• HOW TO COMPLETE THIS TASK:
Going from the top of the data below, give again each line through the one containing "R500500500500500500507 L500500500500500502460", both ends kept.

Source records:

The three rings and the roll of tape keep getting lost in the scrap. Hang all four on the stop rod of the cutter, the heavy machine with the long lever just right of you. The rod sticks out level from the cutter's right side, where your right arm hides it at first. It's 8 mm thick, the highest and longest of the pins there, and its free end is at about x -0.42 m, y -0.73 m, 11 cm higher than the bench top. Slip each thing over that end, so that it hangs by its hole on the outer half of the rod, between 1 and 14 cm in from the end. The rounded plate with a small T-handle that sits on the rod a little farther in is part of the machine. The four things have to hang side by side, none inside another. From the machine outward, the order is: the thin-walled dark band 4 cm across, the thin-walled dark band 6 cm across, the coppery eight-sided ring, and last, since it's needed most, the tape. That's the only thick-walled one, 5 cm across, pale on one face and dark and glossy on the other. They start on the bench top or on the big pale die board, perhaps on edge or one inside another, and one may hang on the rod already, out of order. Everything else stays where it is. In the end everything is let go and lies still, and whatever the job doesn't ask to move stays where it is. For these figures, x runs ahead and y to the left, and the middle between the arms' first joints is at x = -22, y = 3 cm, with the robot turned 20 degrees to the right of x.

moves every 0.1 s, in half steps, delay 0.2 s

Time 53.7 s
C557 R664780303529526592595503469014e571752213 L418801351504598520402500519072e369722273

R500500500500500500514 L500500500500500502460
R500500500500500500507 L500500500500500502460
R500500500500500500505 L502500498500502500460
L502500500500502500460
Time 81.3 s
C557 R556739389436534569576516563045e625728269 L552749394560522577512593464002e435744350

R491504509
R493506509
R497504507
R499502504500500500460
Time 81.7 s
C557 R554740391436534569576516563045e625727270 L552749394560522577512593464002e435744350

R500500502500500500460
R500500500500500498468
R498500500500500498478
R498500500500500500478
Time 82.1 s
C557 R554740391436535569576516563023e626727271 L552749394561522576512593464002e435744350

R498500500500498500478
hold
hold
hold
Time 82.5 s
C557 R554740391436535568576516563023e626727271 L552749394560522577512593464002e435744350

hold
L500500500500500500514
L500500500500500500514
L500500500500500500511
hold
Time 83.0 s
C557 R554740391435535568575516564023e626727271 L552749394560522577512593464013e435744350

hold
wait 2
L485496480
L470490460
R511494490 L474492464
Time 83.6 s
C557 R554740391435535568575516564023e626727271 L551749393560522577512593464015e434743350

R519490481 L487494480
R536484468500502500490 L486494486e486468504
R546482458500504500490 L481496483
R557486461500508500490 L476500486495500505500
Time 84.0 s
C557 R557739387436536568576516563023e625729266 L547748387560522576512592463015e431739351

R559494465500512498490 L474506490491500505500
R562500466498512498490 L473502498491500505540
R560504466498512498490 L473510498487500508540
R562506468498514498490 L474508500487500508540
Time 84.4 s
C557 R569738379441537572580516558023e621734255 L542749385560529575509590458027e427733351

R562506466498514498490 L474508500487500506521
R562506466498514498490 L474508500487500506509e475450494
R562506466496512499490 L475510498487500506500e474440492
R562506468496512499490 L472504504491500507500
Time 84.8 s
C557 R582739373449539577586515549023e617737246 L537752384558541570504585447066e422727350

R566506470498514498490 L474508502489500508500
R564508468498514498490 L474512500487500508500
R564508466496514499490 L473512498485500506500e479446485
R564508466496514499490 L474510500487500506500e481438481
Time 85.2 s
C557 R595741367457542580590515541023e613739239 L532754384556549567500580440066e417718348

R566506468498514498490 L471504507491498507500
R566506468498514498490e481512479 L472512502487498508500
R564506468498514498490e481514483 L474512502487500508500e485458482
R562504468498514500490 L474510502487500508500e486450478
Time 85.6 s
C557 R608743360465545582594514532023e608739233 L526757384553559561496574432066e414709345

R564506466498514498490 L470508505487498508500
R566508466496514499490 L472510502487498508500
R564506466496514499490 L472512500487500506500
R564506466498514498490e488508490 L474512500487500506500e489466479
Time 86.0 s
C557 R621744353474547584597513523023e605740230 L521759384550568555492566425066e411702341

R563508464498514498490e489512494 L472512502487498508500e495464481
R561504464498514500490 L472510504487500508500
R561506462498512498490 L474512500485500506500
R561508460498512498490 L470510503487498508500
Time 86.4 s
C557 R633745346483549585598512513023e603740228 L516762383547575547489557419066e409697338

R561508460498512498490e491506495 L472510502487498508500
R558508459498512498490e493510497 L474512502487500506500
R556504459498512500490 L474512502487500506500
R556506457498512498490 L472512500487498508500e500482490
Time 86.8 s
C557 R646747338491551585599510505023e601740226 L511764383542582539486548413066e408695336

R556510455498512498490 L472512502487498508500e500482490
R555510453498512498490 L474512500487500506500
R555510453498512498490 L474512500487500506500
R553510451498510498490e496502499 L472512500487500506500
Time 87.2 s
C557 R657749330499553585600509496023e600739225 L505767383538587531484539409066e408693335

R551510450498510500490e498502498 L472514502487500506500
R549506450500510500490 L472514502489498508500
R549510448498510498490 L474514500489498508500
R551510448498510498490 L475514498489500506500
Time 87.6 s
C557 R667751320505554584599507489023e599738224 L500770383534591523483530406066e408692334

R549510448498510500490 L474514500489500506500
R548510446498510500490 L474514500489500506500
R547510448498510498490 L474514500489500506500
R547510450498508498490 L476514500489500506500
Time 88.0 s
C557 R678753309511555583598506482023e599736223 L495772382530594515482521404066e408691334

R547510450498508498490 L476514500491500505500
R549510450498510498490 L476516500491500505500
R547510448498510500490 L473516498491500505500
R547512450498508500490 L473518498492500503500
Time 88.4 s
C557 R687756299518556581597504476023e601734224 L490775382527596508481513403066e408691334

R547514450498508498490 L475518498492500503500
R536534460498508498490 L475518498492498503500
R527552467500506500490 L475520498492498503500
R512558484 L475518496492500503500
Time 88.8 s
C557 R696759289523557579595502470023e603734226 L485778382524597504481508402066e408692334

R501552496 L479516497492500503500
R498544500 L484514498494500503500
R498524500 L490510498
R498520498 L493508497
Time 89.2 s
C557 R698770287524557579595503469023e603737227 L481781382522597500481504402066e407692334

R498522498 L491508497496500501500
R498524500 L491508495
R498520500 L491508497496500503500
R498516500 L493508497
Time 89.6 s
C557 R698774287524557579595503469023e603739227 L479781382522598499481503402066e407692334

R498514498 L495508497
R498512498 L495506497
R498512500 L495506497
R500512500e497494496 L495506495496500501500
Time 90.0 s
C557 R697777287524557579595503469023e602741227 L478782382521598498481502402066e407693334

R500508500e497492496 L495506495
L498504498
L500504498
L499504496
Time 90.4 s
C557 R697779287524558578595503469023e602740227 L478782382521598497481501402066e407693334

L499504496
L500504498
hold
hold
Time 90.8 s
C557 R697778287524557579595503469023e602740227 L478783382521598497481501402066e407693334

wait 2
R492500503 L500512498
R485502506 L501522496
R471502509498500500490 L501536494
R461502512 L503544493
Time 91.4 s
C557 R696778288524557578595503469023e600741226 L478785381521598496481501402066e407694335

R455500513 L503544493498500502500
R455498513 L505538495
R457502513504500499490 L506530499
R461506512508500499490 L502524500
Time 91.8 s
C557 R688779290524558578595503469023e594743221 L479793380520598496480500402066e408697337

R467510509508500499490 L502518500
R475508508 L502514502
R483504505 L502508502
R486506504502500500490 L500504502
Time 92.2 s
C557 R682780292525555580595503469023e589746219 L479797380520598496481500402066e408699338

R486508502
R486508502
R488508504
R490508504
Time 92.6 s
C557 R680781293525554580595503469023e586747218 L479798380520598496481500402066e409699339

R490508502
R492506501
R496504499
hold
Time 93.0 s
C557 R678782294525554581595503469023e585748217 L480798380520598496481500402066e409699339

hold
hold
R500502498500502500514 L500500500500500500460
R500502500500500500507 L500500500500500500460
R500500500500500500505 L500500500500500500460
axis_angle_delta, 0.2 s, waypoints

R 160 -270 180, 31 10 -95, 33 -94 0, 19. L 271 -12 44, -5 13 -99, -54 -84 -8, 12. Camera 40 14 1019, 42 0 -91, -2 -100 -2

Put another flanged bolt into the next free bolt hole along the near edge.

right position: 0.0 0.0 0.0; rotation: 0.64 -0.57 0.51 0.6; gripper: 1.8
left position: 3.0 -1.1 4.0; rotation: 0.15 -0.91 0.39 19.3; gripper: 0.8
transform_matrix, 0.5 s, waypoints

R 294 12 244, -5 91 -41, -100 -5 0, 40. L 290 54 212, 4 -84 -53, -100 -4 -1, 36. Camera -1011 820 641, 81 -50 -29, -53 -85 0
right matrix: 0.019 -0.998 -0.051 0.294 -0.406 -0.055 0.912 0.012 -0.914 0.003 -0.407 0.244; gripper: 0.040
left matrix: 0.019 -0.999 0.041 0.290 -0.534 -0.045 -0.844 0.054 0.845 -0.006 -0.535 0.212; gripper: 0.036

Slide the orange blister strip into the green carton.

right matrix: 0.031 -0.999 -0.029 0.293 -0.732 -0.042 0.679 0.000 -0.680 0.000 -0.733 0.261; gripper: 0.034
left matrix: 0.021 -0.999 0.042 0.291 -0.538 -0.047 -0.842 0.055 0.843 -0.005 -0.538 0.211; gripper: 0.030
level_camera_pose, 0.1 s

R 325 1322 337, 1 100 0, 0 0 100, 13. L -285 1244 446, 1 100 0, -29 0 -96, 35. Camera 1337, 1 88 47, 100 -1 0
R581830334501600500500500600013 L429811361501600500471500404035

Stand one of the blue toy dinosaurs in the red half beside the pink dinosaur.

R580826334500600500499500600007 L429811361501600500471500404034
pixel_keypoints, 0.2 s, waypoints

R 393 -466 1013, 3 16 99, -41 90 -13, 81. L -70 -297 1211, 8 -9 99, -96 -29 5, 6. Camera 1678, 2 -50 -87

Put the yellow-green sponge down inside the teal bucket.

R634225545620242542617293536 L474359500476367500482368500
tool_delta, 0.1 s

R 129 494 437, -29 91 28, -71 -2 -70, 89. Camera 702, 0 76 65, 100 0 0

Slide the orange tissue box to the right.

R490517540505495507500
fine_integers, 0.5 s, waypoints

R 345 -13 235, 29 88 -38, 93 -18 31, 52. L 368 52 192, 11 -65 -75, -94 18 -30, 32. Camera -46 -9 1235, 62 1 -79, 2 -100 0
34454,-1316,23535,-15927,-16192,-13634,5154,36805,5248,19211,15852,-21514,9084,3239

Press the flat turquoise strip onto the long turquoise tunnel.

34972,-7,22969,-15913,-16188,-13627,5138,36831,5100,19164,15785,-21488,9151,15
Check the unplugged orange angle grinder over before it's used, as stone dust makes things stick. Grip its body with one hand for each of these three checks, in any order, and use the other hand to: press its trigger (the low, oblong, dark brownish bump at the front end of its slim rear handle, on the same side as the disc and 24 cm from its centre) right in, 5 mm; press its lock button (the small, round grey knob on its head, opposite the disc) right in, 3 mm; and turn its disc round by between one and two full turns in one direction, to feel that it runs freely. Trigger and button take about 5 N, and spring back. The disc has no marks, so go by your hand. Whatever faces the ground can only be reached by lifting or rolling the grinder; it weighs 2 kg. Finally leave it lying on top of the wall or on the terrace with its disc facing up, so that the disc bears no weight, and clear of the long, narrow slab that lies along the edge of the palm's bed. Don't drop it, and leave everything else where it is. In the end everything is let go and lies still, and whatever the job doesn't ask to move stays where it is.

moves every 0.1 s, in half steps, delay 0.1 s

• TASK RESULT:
The three rings and the roll of tape keep getting lost in the scrap. Hang all four on the stop rod of the cutter, the heavy machine with the long lever just right of you. The rod sticks out level from the cutter's right side, where your right arm hides it at first. It's 8 mm thick, the highest and longest of the pins there, and its free end is at about x -0.42 m, y -0.73 m, 11 cm higher than the bench top. Slip each thing over that end, so that it hangs by its hole on the outer half of the rod, between 1 and 14 cm in from the end. The rounded plate with a small T-handle that sits on the rod a little farther in is part of the machine. The four things have to hang side by side, none inside another. From the machine outward, the order is: the thin-walled dark band 4 cm across, the thin-walled dark band 6 cm across, the coppery eight-sided ring, and last, since it's needed most, the tape. That's the only thick-walled one, 5 cm across, pale on one face and dark and glossy on the other. They start on the bench top or on the big pale die board, perhaps on edge or one inside another, and one may hang on the rod already, out of order. Everything else stays where it is. In the end everything is let go and lies still, and whatever the job doesn't ask to move stays where it is. For these figures, x runs ahead and y to the left, and the middle between the arms' first joints is at x = -22, y = 3 cm, with the robot turned 20 degrees to the right of x.

moves every 0.1 s, in half steps, delay 0.2 s

Time 53.7 s
C557 R664780303529526592595503469014e571752213 L418801351504598520402500519072e369722273

R500500500500500500514 L500500500500500502460
R500500500500500500507 L500500500500500502460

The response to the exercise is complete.